FreeBSD : django -- multiple vulnerabilities (1b769b72-582b-11e2-b66b-00e0814cab4e)

High Nessus Plugin ID 63396


The remote FreeBSD host is missing one or more security-related updates.


The Django Project reports :

- Host header poisoning

Several earlier Django security releases focused on the issue of poisoning the HTTP Host header, causing Django to generate URLs pointing to arbitrary, potentially-malicious domains.

In response to further input received and reports of continuing issues following the previous release, we're taking additional steps to tighten Host header validation. Rather than attempt to accommodate all features HTTP supports here, Django's Host header validation attempts to support a smaller, but far more common, subset :

- Hostnames must consist of characters [A-Za-z0-9] plus hyphen ('-') or dot ('.').

- IP addresses -- both IPv4 and IPv6 -- are permitted.

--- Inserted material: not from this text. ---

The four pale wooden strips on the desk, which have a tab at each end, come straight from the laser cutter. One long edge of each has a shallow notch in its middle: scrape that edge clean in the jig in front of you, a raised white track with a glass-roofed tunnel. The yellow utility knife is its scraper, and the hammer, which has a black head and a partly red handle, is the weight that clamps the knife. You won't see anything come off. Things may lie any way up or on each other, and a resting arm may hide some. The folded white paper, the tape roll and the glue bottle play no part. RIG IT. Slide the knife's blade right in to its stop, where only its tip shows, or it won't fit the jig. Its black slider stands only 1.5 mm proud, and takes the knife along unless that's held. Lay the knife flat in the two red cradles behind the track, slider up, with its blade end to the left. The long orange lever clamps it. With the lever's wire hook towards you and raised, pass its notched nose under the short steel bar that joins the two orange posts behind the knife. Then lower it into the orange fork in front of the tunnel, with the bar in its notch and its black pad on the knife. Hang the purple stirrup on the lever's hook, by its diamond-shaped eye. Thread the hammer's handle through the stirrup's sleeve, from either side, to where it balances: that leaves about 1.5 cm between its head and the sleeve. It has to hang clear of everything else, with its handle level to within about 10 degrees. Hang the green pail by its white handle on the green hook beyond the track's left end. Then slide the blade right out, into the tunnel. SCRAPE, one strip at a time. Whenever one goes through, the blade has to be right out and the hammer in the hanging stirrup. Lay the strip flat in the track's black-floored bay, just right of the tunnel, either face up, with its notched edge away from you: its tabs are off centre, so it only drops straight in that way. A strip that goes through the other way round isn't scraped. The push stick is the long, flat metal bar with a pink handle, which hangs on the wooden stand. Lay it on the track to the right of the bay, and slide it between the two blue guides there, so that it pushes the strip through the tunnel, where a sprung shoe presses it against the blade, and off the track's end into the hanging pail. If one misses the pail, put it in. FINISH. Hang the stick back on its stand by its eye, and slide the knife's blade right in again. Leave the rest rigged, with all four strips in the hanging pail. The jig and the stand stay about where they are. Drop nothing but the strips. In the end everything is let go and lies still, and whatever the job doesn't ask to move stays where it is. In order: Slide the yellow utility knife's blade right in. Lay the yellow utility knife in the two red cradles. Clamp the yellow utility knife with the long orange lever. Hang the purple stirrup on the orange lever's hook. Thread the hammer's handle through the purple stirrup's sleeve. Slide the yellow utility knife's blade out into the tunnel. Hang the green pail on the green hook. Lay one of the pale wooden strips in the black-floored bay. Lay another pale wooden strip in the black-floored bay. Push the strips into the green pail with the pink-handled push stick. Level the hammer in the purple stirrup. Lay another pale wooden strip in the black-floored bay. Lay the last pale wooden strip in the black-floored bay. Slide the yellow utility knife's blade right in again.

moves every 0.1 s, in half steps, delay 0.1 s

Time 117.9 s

- Port, if specified, is numeric.

Any deviation from this will now be rejected, raising the exception django.core.exceptions.SuspiciousOperation.

- Redirect poisoning

Also following up on a previous issue: in July of this year, we made changes to Django's HTTP redirect classes, performing additional validation of the scheme of the URL to redirect to (since, both within Django's own supplied applications and many third-party applications, accepting a user-supplied redirect target is a common pattern).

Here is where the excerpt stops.